Fragment 2089 --- Aux premiers
temps après la mort de Jésus, sa perpétuation par mise en langage était encore
gérable : on se racontait ce qu’il avait fait et dit. Puis plusieurs
scribes se mirent à leur pupitre pour noter tout ça. Et on ne disait
plus : On raconte que… – mais : C’est écrit que…
Puis Paul de Tarse s’en mêla, et
sur son pupitre à lui il remplit feuillet sur feuillet, pour expliquer que
Jésus était Dieu. Et par la suite, pour les théologiens des générations à
venir, ce fut un indescriptible casse-tête.
Le Nazaréen, à la fois homme et
Dieu ? Nature humaine et nature divine dans la même personne ?
Dans le sublime monothéisme
égypto-hébreux, rien de ces complications-là n’avait été prévu, quelle
embrouille.
On dut avoir recours aux
subtilités hautement abstraites des langues grecque et latine, faisant des
larcins chez Parménide, Platon, Chrysippe, Plotin, et j’en passe.
Et cela fusait dans tous les sens
– sauf qu’il ne fallait pas que ça fusât dans tous les sens.
La théologie des premiers siècles
était un chaos foisonnant de doctrines diverses divergentes contradictoires
incompatibles. Les plus hautes instances de l’Eglise tentaient sans cesse de
mettre de l’ordre et de la suite dans les idées, ; elle intervenait
lourdement dans les rivalités doctrinales et traçait un pointillé pointilleux
et sévérissime entre les thèses à admettre et celles à rejeter.
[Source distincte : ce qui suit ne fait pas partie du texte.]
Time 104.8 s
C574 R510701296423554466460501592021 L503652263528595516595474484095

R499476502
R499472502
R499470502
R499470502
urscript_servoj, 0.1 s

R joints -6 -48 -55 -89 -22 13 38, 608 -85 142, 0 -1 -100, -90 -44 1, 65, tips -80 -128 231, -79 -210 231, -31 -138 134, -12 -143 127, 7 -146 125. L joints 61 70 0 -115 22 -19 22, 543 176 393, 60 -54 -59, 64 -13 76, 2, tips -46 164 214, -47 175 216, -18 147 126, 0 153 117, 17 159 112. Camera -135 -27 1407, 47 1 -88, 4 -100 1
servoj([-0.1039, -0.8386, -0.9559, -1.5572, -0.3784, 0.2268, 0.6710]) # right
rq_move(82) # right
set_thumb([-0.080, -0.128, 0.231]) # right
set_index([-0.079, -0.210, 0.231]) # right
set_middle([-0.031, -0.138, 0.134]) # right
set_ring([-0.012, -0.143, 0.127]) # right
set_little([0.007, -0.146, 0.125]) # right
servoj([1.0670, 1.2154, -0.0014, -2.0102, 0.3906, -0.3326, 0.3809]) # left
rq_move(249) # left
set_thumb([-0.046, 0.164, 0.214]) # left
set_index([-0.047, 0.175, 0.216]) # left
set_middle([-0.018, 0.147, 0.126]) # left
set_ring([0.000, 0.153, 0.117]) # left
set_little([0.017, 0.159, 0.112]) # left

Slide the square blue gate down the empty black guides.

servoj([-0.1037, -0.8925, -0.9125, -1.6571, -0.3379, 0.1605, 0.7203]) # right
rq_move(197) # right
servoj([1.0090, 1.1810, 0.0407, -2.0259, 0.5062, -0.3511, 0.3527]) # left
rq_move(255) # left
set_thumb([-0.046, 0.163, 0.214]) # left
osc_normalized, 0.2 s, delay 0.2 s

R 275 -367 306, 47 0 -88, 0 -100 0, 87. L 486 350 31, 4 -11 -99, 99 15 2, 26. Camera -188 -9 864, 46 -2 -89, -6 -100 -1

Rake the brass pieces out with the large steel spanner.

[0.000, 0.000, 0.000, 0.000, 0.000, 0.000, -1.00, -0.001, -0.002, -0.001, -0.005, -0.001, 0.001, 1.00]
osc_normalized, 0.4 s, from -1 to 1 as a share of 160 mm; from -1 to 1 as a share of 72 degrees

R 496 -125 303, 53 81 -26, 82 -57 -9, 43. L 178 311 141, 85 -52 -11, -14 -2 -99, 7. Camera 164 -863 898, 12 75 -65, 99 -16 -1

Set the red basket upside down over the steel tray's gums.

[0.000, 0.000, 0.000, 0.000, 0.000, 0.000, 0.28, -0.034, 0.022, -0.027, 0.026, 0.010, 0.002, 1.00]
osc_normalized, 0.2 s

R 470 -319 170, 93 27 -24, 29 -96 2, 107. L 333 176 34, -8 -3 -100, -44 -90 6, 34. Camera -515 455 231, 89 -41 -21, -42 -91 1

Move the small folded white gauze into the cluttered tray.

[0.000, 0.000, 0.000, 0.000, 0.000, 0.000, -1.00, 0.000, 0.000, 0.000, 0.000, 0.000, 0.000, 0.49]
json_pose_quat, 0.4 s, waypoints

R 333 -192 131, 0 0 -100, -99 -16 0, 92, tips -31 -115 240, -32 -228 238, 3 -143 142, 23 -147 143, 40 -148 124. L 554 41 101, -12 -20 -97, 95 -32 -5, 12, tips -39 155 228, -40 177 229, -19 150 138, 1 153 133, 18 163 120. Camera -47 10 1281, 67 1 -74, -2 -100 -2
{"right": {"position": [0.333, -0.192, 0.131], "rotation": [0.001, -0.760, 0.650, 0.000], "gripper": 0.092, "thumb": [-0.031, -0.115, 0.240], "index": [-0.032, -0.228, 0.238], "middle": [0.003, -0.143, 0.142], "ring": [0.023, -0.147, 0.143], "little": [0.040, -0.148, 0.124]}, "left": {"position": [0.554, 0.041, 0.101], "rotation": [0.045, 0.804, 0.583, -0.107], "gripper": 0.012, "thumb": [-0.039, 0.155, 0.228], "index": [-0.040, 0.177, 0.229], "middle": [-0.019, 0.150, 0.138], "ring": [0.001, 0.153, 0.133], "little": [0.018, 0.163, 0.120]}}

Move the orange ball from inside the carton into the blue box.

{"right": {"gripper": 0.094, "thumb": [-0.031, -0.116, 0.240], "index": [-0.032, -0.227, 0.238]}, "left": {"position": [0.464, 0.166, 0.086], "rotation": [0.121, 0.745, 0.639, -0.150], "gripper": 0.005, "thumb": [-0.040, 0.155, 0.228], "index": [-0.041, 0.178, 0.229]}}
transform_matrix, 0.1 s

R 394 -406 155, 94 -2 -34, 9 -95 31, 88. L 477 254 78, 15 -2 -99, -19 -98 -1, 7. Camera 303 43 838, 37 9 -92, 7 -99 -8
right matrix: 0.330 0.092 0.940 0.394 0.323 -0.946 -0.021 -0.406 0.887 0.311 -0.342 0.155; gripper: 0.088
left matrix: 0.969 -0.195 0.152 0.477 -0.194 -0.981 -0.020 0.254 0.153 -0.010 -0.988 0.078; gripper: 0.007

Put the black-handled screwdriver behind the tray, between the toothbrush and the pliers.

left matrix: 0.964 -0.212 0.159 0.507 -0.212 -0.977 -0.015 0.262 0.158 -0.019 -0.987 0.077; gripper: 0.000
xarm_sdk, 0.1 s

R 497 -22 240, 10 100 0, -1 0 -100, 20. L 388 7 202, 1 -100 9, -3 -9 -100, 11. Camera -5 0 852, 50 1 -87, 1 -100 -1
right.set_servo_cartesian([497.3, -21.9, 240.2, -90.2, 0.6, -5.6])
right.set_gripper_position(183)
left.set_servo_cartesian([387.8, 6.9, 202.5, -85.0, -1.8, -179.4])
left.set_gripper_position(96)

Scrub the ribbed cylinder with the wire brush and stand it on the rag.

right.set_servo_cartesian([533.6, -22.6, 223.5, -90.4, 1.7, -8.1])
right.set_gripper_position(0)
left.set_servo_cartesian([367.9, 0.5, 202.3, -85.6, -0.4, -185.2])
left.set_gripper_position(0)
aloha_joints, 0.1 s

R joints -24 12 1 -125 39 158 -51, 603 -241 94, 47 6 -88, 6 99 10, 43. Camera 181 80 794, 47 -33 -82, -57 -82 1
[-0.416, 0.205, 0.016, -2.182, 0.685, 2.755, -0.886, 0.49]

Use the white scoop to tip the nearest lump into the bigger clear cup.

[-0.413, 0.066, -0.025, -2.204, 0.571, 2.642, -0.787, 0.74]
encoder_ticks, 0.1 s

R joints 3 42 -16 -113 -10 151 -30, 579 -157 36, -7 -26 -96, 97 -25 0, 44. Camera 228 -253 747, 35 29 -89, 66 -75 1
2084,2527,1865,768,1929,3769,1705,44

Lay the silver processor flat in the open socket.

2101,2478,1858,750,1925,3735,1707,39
Pendant des
siècles, de conciliabule en conciliabule, de concile en concile, la bataille
des mots fera rage.
Le combat contre l’hydre des
hérésies fit monter le schmilblick de la théologie à des subtilités de plus en
plus aériennes, éthérées & abstruses.
Jésus, à la fois humain et divin ?
En tant que humain, il a la
volonté libre, il a la liberté, par exemple, celle de pécher : posse peccare.
En tant que divin, il n’a pas
cette liberté, il n’a que la sainteté, il ne peut pas pécher : non posse peccare.
Jésus, au sortir de l’enfance, arrivant
à l’âge où les péchés commencent à se commettre : aucun théologien ne s’est
posé la question si ce garçon n’a pas fantasmé sur une jeune beauté du village
en se branlant dans la pénombre de sa chambre.
Moi en tout cas, à cette époque
lointaine & primordiale où je façonnai le corps d’Adam, je me souviens du
plaisir que j’avais pris à concevoir ce prodigieux organe à jouissance, ne me
posant à aucun moment la question si plus tard ils appelleraient cela péché.